Справедливо. Но теперь мы не такие утописты и мечтатели, какими были наши милые шестидесятники. Что значит — «не позволяйте»? Куда денешь песенную попсу, телевизионные ток-шоу? А дамские детективы, на которых держится книжный бизнес? В издательствах-монстрах господствует беспощадная цензура, требующая от авторов держаться в основном в рамках людоедского словаря. Эту броню никаким смехом не пробьешь. Реальная же действенность художественной сатиры в том, что, посмеявшись над персонажем, читатель примерит гротескный образ к самому себе. По поводу «Госпожи Бовари» Флобер говорил: «Эмма — это я». А слабо нам, вспоминая Ильфа и Петрова, самокритично сказать: «Эллочка — это я»?
Человек — существо, склонное к подражанию. В первую очередь — речевому. Как легкомысленный шлягер впивается в память и начинает крутиться в голове, так и словесный штамп. Услышим его — и тут же невольно повторяем: «Круто!» или «Ну, полный абзац!». Как все — так и мы. Но владеть словом — это не просто соблюдать нормы и избегать ошибок. Это говорить по-своему, разнообразно и гибко. И лучшая реакция на штамп — внутреннее решение: я так говорить не буду, оставлю это слово или выражение для гламурной Ксении.

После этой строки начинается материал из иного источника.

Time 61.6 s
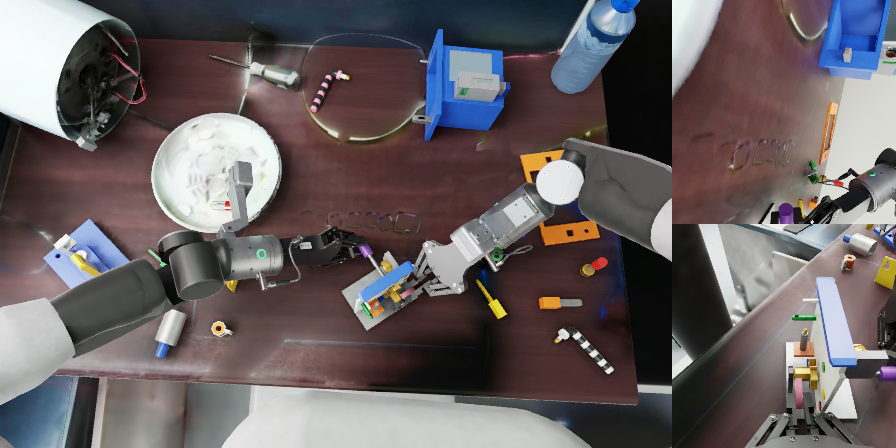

Вот, скажем, популярное ныне речевое клише: «Я в шоке». С лингвистической точки зрения криминала в нем нет. Раздражает оно именно своей частотностью. Никакой женщине не понравится, если у нее с подругой окажутся совершенно одинаковые кофточки. Так зачем же все время пользоваться одинаковыми речевыми конструкциями? Богатая речь — это большой гардероб синонимов. Вместо «я в шоке» можно сказать: «досадно», «печально», «я огорчена», «неприятно это слышать».

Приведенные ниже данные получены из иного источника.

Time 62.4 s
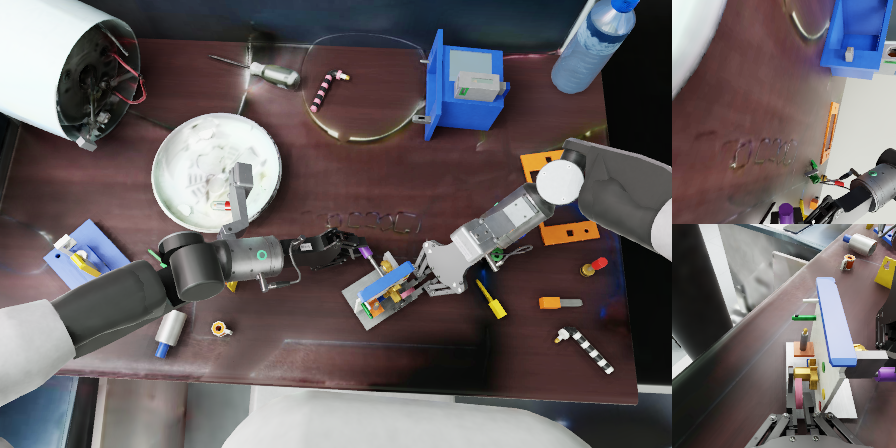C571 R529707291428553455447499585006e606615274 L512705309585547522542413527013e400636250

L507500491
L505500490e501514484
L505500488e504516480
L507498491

Героиня Ильфа и Петрова любила выражение «толстый и красивый», такова была «характеристика неодушевленных и одушевленных предметов». У сегодняшней Ксении и ее подруг в ходу сочетание «белый и пушистый», поначалу звучавшее смешно, а теперь ставшее пошлостью.
Наша Ксения — существо избалованное. Не любит испытывать дискомфорт. «Как же! Буду я париться!» То есть беспокоиться, волноваться. (Уверен, что недолго проживет это слово в таком значении, вернется в русскую баню, к шайкам и веникам.) Постоянно недовольна тем, что приятели и знакомые ее «достали» или даже «заколебали». В последнем из приведенных слов она ничуть не улавливает замаскированного матерка. Устаревшее «Хо-хо!» сменила на «Блин!» И вообще в отличие от державшейся в рамках ильфо-петровской героини наша современница не брезгует и открытым матом.
А каков идеал Ксении? Жизнь «в шоколаде». Апофеоз благополучия — «блондинка в шоколаде». Вообще женское население нашей страны стремительно движется к стопроцентной «блондинизации». У этого процесса глубокие исторические корни: недаром еще легендарная героиня «Двенадцати стульев» «потеряла прекрасную черную косу и перекрасила волосы в рыжий цвет». Любимое занятие «блондинок в шоколаде» — «зажигать». В старом русском языке этому действию соответствовал глагол «кутить». Но «зажигать» — это не просто кутить, а развлекаться в формах, оскорбительных для человеческого достоинства окружающих. Чтобы «достать» своим вульгарным разгулом даже видавшую виды французскую полицию. Излюбленный эпитет Ксении — «сексуальный». Он может относиться к мужчинам, к женщинам, к шмоткам, даже к цвету автомобиля. И никакого эротизма в том нет — просто мало прилагательных в голове.
Недавно Эллочке Щукиной воздвигли бронзовый памятник. В Харькове. Причем скульптор изобразил ее отнюдь не чудовищем — использовал в качестве натуры симпатичный облик актрисы Елены Шаниной, сыгравшей героиню в телефильме. За спиной у бронзовой «людоедки» — табличка «Словарный запас — 30 слов». Опять москвичи отстали. Так давайте хотя бы составим — каждый для себя — черный список из тридцати словесных штампов. Чтобы никогда ими не пользоваться.